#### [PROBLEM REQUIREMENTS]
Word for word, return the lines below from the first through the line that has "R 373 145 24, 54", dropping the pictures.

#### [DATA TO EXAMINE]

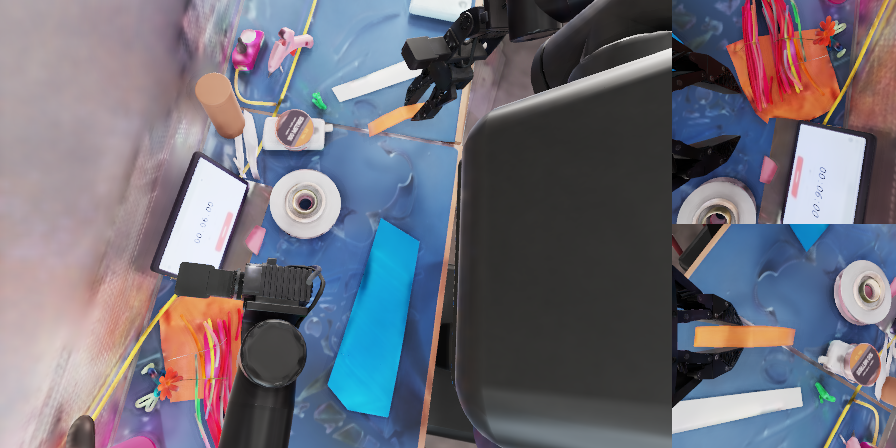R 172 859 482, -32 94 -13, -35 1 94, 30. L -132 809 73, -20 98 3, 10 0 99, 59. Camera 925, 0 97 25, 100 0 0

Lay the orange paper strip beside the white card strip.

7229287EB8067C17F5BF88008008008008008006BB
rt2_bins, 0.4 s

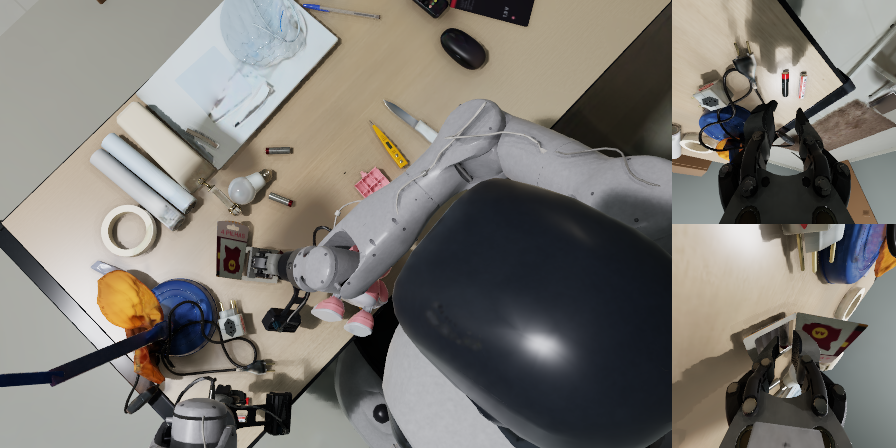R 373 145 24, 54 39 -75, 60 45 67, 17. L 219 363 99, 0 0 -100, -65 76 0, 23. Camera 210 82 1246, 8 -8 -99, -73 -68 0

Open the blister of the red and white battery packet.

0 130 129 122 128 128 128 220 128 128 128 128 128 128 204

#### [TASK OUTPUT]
R 172 859 482, -32 94 -13, -35 1 94, 30. L -132 809 73, -20 98 3, 10 0 99, 59. Camera 925, 0 97 25, 100 0 0

Lay the orange paper strip beside the white card strip.

7229287EB8067C17F5BF88008008008008008006BB
rt2_bins, 0.4 s

R 373 145 24, 54 39 -75, 60 45 67, 17. L 219 363 99, 0 0 -100, -65 76 0, 23. Camera 210 82 1246, 8 -8 -99, -73 -68 0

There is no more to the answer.